2 minute read
Een windgong
Spontane en mooie klanken door de wind die jouw instrument beweegt: klinkt dat niet goed?
Van bamboe, buizen, schepen of takken: het kan allemaal. De knapste windgongen of windorgels hebben holle buizen waarin de wind voor orgelgeluiden zorgt. In andere culturen hebben ze ook een spirituele betekenis: zoals het verjagen van boze geesten. Met behulp van dit stappenplan maak je een windgong voor in je tuin of op je balkon.
Advertisement


We gebruiken buizen van bamboe, die klinken natuurlijker dan metalen buizen en het zaagt gemakkelijker. Een bredere of langere buis geeft een lagere toon dan een smallere of kortere buis. Omdat bamboe natuurlijk niet op maat groeit, wordt het een beetje improviseren met de maten die je kunt krijgen, onze afmetingen zijn een richtlijn
Wat heb je nodig?
• Dun maar sterk touw.
• Een stel bamboestokken - eventueel van 2 verschillende diktes.

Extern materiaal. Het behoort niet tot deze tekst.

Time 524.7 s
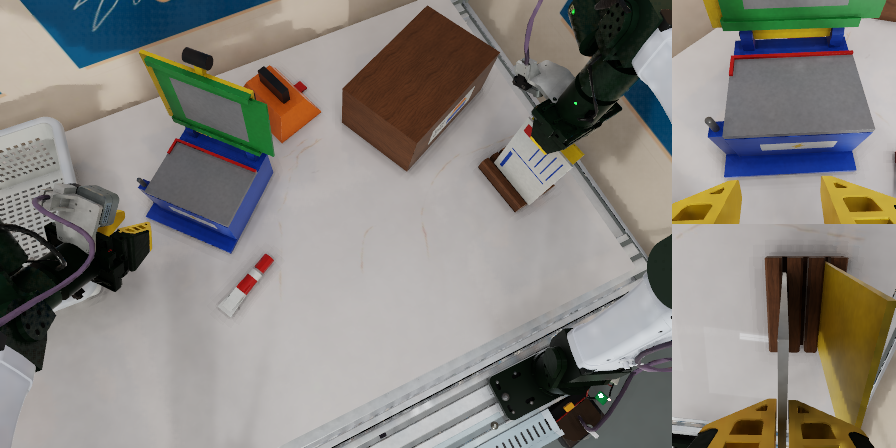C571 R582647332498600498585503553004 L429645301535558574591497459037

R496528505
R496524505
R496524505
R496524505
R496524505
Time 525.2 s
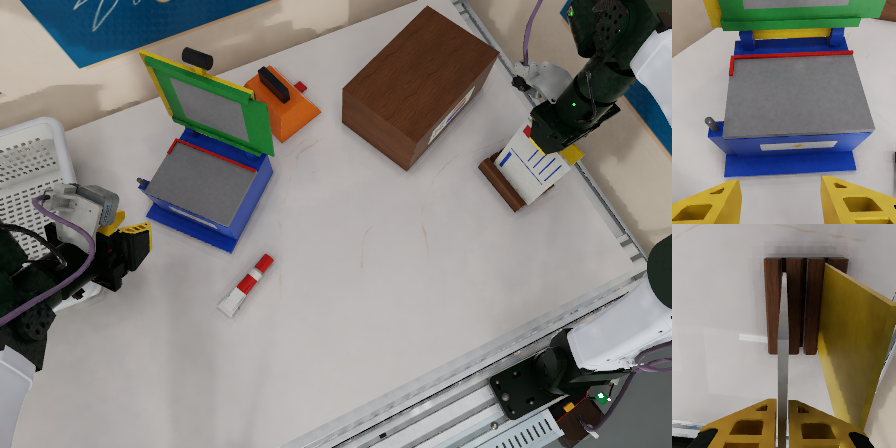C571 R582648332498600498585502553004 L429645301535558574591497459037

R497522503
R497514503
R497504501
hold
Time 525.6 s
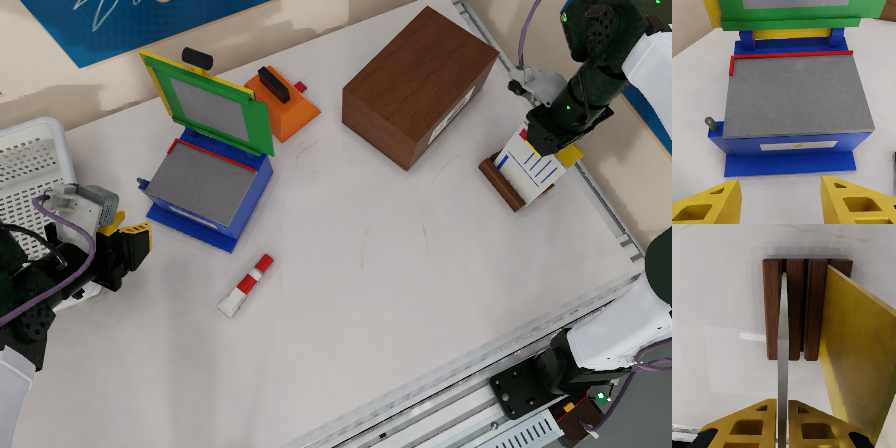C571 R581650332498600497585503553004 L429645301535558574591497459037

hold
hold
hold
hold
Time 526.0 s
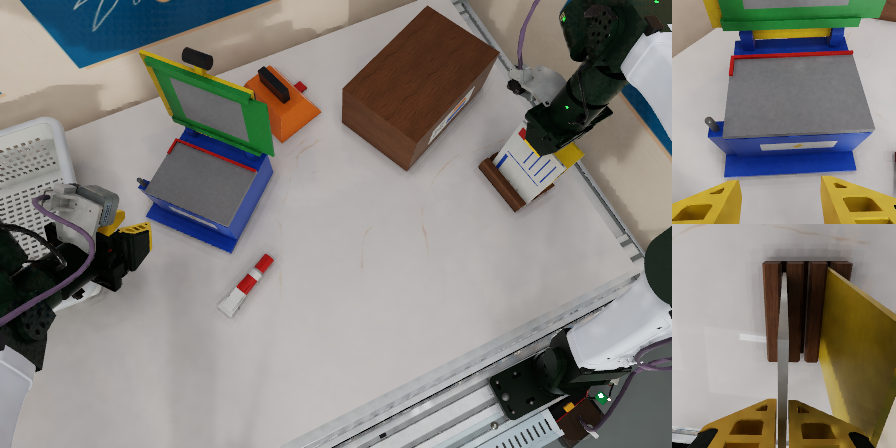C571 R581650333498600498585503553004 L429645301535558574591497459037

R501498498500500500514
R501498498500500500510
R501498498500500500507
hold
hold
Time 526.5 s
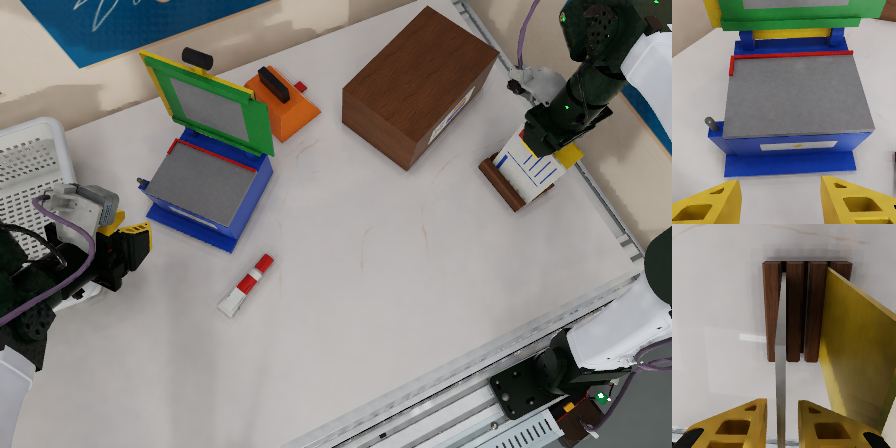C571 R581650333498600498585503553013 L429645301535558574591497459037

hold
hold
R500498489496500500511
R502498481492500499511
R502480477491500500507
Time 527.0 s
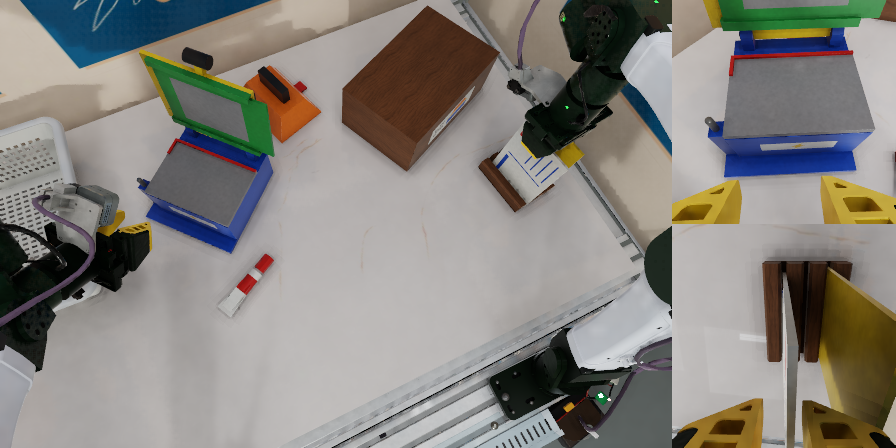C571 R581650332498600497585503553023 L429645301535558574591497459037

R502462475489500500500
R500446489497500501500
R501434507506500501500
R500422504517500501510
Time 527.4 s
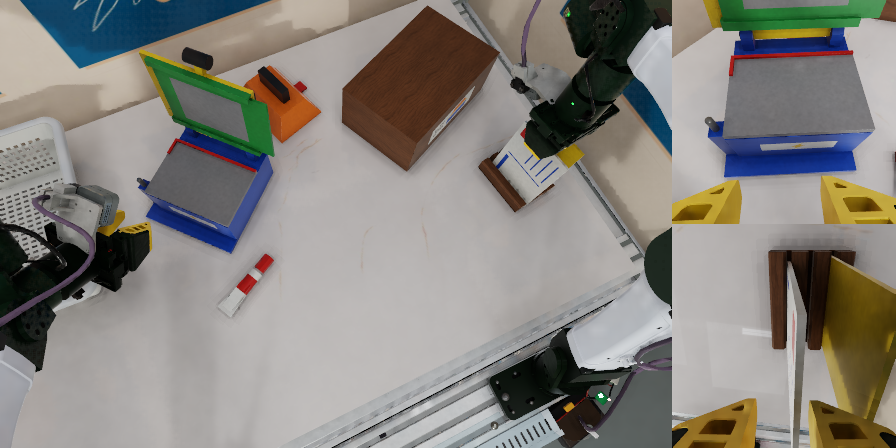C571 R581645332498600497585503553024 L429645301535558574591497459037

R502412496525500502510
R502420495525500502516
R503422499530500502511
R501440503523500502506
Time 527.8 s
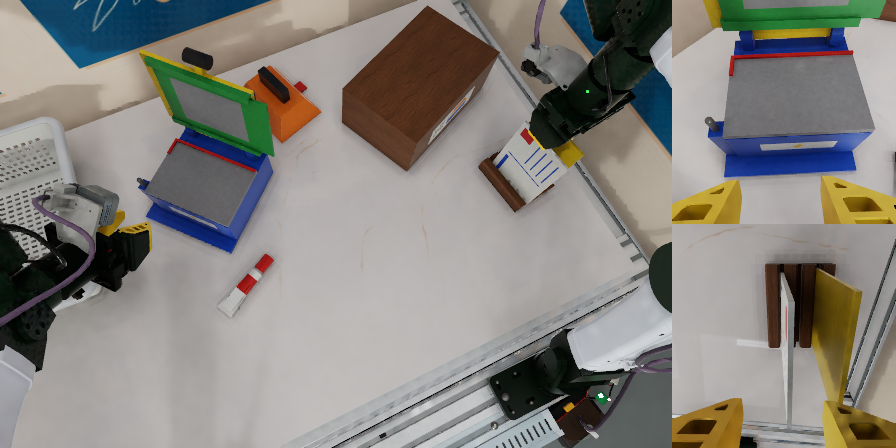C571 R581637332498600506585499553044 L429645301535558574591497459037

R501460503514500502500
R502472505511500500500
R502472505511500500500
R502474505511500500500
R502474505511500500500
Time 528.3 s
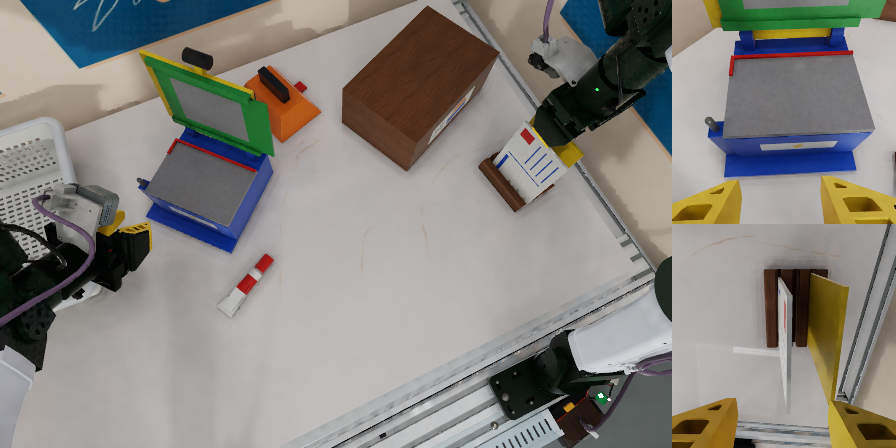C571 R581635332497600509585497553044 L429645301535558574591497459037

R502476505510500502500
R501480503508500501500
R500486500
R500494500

• Een ronde klepel of klopper - dit is een plakje hout met een diameter van 5 cm of een plakje van een boomstammetje.
• Een groter rond plaatje hout - de bovencirkel waar alle buizen onder hangen.

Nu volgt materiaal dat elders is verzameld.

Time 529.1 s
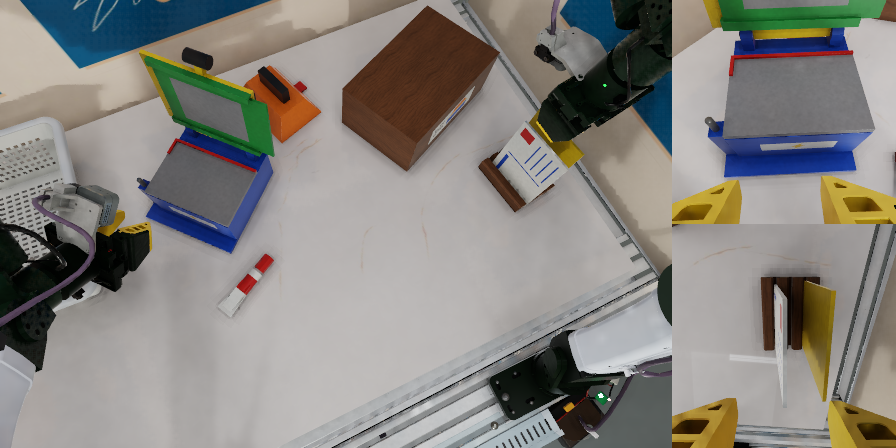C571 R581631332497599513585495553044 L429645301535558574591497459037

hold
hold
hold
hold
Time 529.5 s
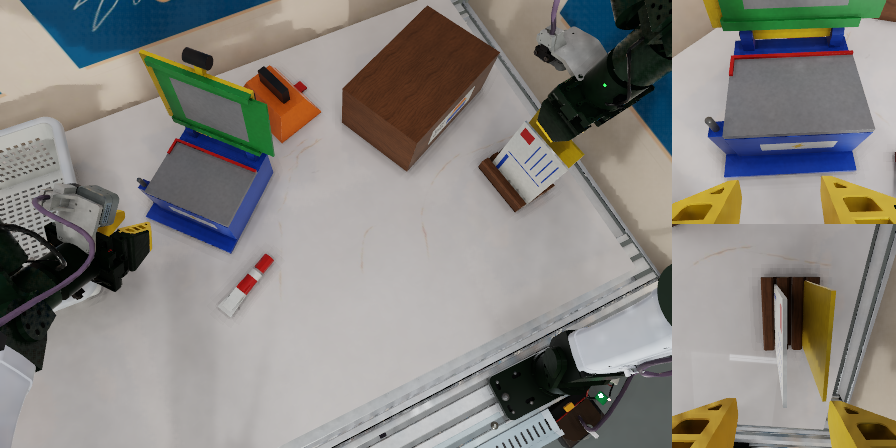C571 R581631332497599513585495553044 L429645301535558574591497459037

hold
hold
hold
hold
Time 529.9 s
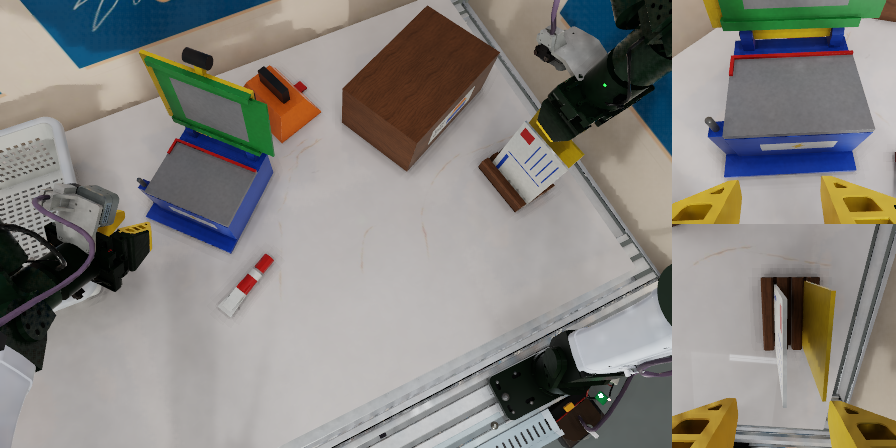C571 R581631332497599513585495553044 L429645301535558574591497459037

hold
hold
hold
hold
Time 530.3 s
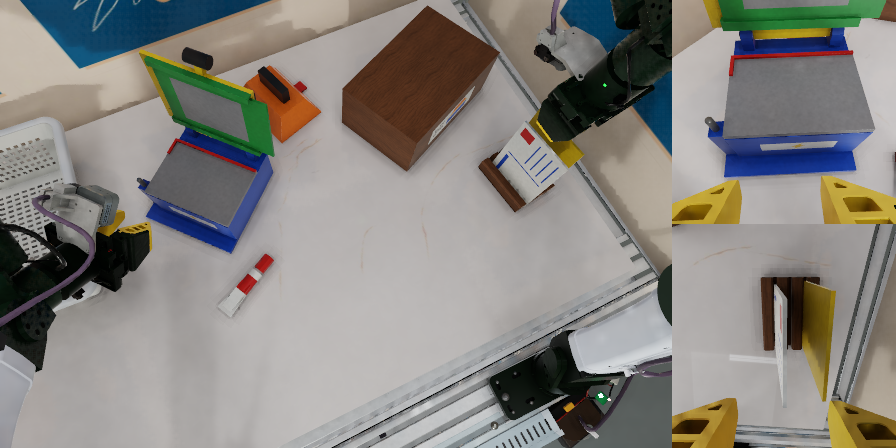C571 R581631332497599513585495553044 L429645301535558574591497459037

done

• Een windvanger - bijvoorbeeld een half stukje bamboe buis van 3 bij 11 cm.

Hoe begin je?
Zaag eerst de 6 orgelbuizen. Bamboe heeft verschillende ‘knopen’. Zaag zo'n 2 cm boven een knoop af - dit wordt het bovengedeelte van de orgelbuis. Meet dan verschillende lengtes vanaf zo’n knoop. Van groot naar klein kunnen de buizen de volgende lengtes hebben: 32 cm, 29 cm, 28 cm, 26 cm, 25 cm, 22 cm.

Stap 2.
Het ondergedeelte van de orgelbuis gaan we bewerken om een mooiere klank te krijgen. Zaag de buis halverwege half door. Voorbeeld: de kortste buis van 22 cm krijgt een sneetje overdwars op 11 cm lengte. Zet dan de buis op een werktafel of hakblok en probeer met een mes, beitel of bijl de onderste helft weg te tikken. Dit is een moeilijk klusje: let op je vingers! Het uiteinde wordt zo een halve buis en lijkt een beetje op een lepel.
Waarom
EEN WINDGONG?
DE OUDST GEVONDEN WINDGONG WERD AL 2000 JAAR
GELEDEN GEBRUIKT. IN CHINA EN INDIA WORDEN ZE VAAK AAN DE UITEINDEN VAN TEMPELS
GEHANGEN OM MET HET GELUID
NIET ALLEEN VOGELS WEG TE JAGEN, MAAR OOK OM BESCHERMING TE BIEDEN EN VOORBIJGANGERS BLIJ TE MAKEN.
Stap 3.
Boor boven de knoop twee kleine gaatjes voor het touw waarmee de bamboebuis opgehangen wordt. Doe dit bij alle 6 buizen en telkens evenwijdig aan de ‘lepel’. In de klopper die tussen de buizen komt te hangen, boor je een gaatje in het midden van de cirkel, voor het middentouw. In de windvanger boor je een gaatje bovenin.
Stap 4.
Het grotere ronde plaatje hout, de bovencirkel, meet je als volgt af: leg de klopper op tafel en zet de 6 buizen er netjes verspreid verticaal omheen op ongeveer 1 cm afstand van de klopper. De bovenkant van de buizen, met de gaatjes, staat direct op de tafel en het lange gedeelte van de lepel staat richting de klopper, het holle deel dus naar buiten. Nu weet je hoe groot de bovencirkel moet zijn en ook waar je de gaatjes moet boren om de touwtjes van de buizen aan vast te knopen.
Stap 5.
Om de bovencirkel evenwichtig op te hangen, teken je een evenwijdige driehoek erop. Op de drie hoekpunten maak je een haakje of boor je een gaatje voor een iets dikker touw. Zo kan je de windgong (met hetzelfde systeem als een vlieger) vanuit 3 punten recht en evenwichtig ophangen.
Stap 6.
Boor in het midden van de bovencirkel een gaatje. Hang de klopper eronder met het middentouw, een flink stuk onder de helft van de buizen, maak een knoopje waar hij op leunt. Aan ditzelfde middentouw hang je ook de windvanger. Knoop die vast vlak onder de langste buis, dan beweegt hij het snelst bij weinig wind.